Let’s also do a wordcloud for the trigrams.

wordcloud(words = freq_tri$word, freq = freq_tri$freq, min.freq = 1,
          max.words=200, random.order=FALSE, rot.per=0.45, 
          colors=brewer.pal(8, "Dark2"))

Sentiment Analysis

library(sentimentr)
sent_terms <- extract_sentiment_terms(lines)
sent_df <- sentiment(lines)

Plot of Sentiment

This next plot uses Mathhew Jocker’s syuzhet package to calculate the smoothed sentiment across the duration of the text.

On the y axis, you’ll notice the term “Emotional Valence.” From WikiPedia, Emotional Valence, as used in psychology, especially in discussing emotions, means the intrinsic attractiveness/“good”-ness (positive valence) or averseness/“bad”-ness (negative valence) of an event, object, or situation.
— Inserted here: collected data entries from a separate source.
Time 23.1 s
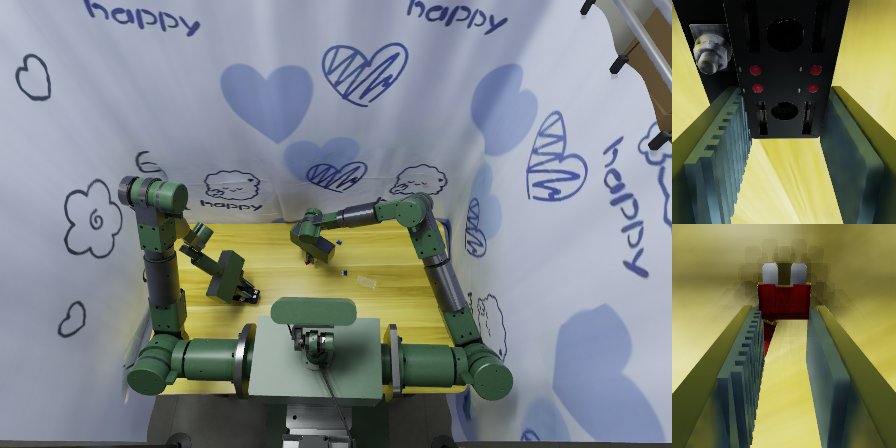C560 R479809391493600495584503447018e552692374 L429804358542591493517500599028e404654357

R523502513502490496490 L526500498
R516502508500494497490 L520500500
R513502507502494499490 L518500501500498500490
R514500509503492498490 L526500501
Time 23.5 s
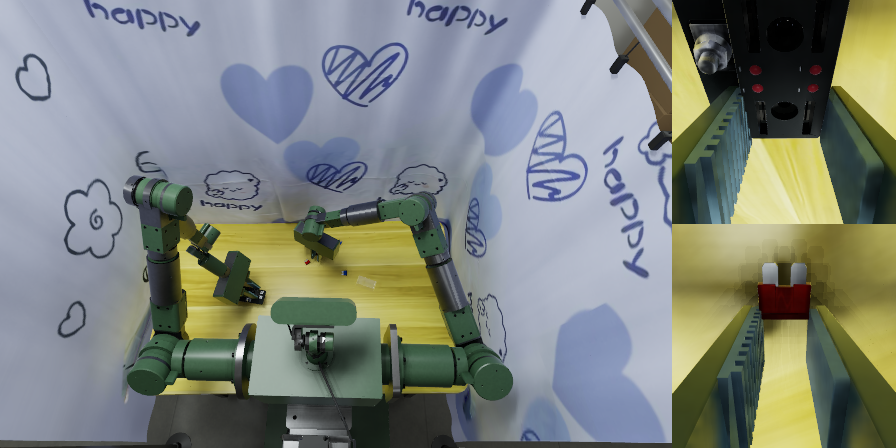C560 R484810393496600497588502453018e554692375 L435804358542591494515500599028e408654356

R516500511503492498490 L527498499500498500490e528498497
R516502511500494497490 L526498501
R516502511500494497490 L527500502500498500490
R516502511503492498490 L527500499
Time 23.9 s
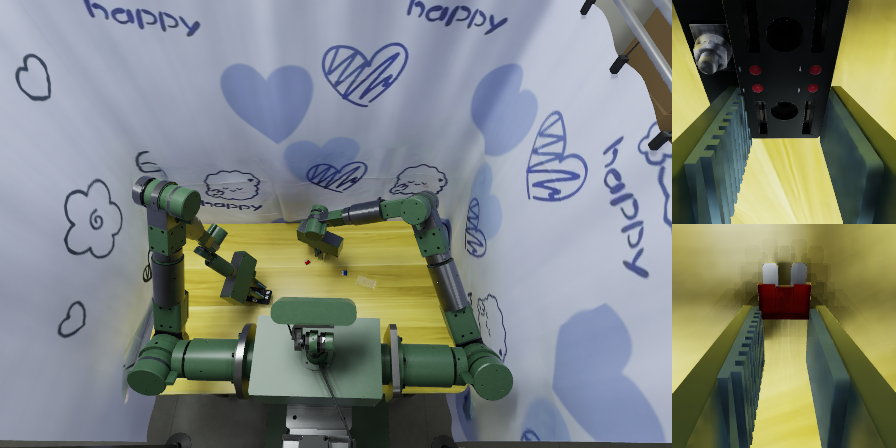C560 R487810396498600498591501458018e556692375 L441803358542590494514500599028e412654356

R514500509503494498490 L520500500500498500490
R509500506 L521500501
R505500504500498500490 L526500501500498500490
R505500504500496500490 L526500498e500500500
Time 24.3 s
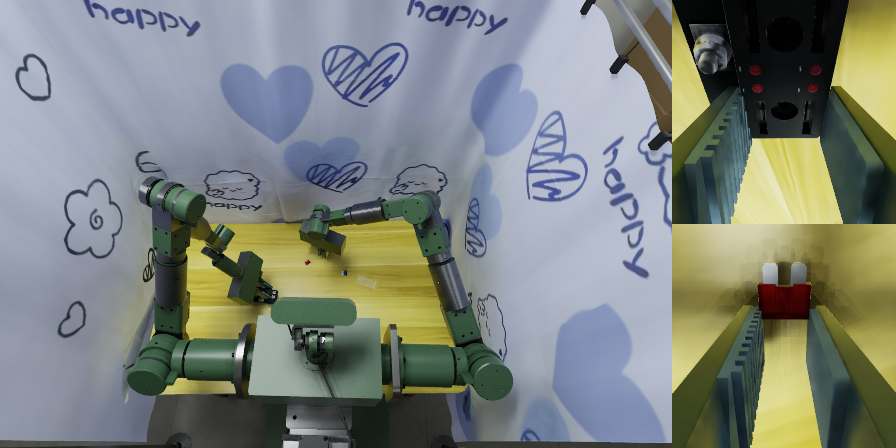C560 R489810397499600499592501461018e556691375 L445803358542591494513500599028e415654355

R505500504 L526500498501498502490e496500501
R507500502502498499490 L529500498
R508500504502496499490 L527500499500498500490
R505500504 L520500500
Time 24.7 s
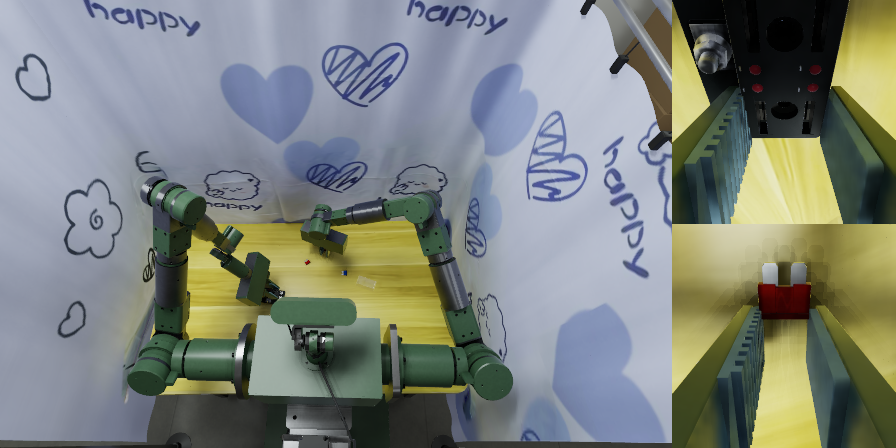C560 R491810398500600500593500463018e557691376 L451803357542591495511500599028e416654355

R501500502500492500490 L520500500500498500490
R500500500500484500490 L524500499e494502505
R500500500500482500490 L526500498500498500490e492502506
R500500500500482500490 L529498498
The term also characterizes and categorizes specific emotions. For example, emotions popularly referred to as “negative”, such as anger and fear, have negative valence. Joy has positive valence. Positively valenced emotions are evoked by positively valenced events, objects, or situations. The term is also used to describe the hedonic tone of feelings, affect, certain behaviors (for example, approach and avoidance), goal attainment or nonattainment, and conformity with or violation of norms. Ambivalence can be viewed as conflict between positive and negative valence-carriers.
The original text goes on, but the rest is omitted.